The person thus addressed sat at the opposite side of the smouldering and sullen fire; she now looked quietly up, and her face singularly contrasted that of the man.

She seemed about fifteen years of age, and her complexion was remarkably pure and delicate, even despite the sunburnt tinge which her habits of toil had brought it. Her auburn hair hung in loose and natural curls over her forehead, and its luxuriance was remarkable even in one so young. Her countenance was beautiful, nay, even faultless, in its small and child-like features, but the expression pained you—it was so vacant. In repose it was almost the expression of an idiot—but when she spoke or smiled, or even moved a muscle, the eyes, colour, lips, kindled into a life, which proved that the intellect was still there, though but imperfectly awakened.

"I did not steal any, father," she said in a quiet voice; "but I should like to have taken some, only I knew you would beat me if I did."

"And what do you want money for?"

"To get food when I'm hungered."

"Nothing else?"

"I don't know."

The girl paused.—"Why don't you let me," she said, after a while, "why don't you let me go and work with the other girls at the factory? I should make money there for you and me both."

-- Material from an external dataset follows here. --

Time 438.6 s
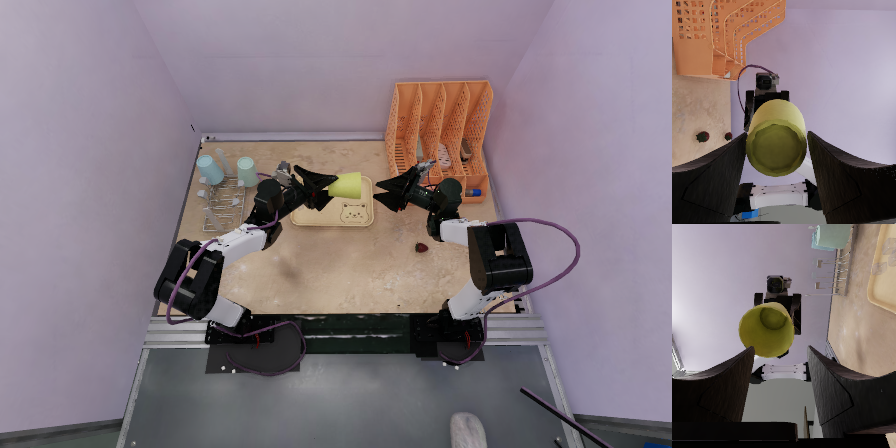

The man smiled—such a smile—it seemed to bring into sudden play all the revolting characteristics of his countenance. "Child," he said, "you are just fifteen, and a sad fool you are: perhaps if you went to the factory, you would get away from me; and what should I do without you? No, I think, as you are so pretty, you might get more money another way."

The girl did not seem to understand this allusion: but repeated, vacantly, "I should like to go to the factory."

"Stuff!" said the man, angrily; "I have three minds to—"

Here he was interrupted by a loud knock at the door of the hovel.

The man grew pale. "What can that be?" he muttered. "The hour is late—near eleven. Again—again! Ask who knocks, Alice."

The girl stood for a moment or so at the door; and as she stood, her form, rounded yet slight, her earnest look, her varying colour, her tender youth, and a singular grace of attitude and gesture, would have inspired an artist with the very ideal of rustic beauty.

After a pause, she placed her lips to a chink in the door, and repeated her father's question.

"Pray pardon me," said a clear, loud, yet courteous voice, "but seeing a light at your window, I have ventured to ask if any one within will conduct me to ———; I will pay the service handsomely."

"Open the door, Alley," said the owner of the hut.

The girl drew a large wooden bolt from the door; and a tall figure crossed the threshold.